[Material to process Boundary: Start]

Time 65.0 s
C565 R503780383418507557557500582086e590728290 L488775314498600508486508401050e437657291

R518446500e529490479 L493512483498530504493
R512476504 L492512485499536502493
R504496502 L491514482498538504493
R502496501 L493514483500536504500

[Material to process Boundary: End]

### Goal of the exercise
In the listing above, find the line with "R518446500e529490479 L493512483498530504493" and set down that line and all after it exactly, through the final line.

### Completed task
R518446500e529490479 L493512483498530504493
R512476504 L492512485499536502493
R504496502 L491514482498538504493
R502496501 L493514483500536504500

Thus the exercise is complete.